Multivitamins may lower heart disease death risk
By Stephen Daniells, 20-Jul-2009
“Long-term regular consumption of a multivitamin may reduce the risk of dying from heart disease by 16 per cent, according to a new study from the US.
Intakes of vitamin E over 215 milligrams per day over the course of ten years were also associated with a 28 per cent reduction in the risk of death from cardiovascular disease, according to findings published in the American Journal of Epidemiology.

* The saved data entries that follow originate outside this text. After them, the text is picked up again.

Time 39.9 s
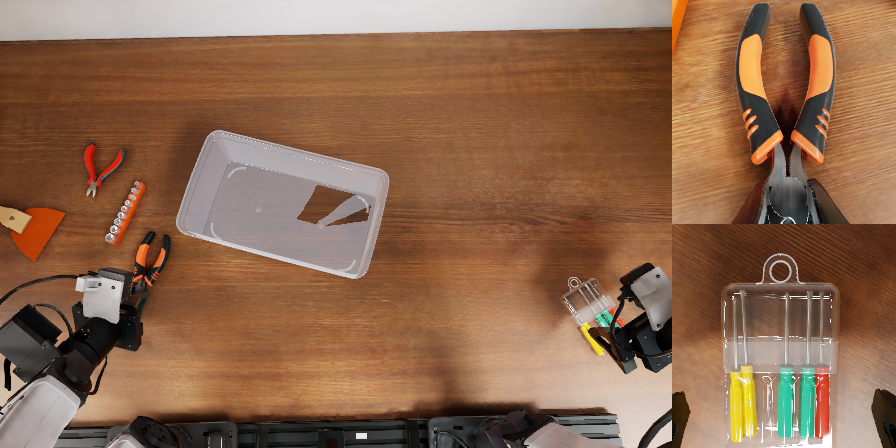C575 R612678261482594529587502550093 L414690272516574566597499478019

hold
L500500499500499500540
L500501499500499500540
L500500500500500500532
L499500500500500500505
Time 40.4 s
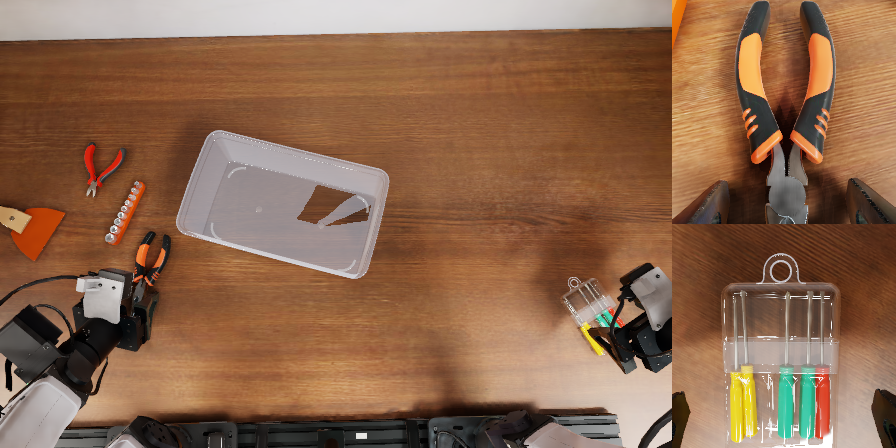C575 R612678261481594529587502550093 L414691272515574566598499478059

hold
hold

The news supports the use of multivitamins and particularly vitamin E, much-maligned and linked to increased risk of ‘all-cause mortality’ in a controversial meta-analysis in the Annals of Internal Medicine in 2004.
The new study, led by Gaia Pocobelli from Fred Hutchinson Cancer Research Center at the University of Washington, also contradicts conclusions from a controversial meta-analysis published originally in the Journal of the American Medical Association (2007, Vol. 297, pp. 842-857). The meta-analysis reported that supplements of vitamins A and E, and beta-carotene may increase mortality risk by up to 16 per cent. On the other hand, vitamin C did not have an effect on mortality.
In terms of other causes of death, Pocobelli report that multivitamins did not decrease the risk of either total mortality, or cancer mortality. On the other hand, vitamins C and E were associated with small decreases in risk of total mortality.
According to a National Institutes of Health (NIH) State-of-the-Science Panel, half of the American population routinely use dietary supplements, with their annual spend estimated at over $20 billion.
Recent results of the National Health and Nutrition Examination Survey showed that 35 per cent of the US adult population regularly consumes one or more types of multivitamin product (Am. J. Epidemiol., 2004, Vol. 160, Pages 339-349).” Continued…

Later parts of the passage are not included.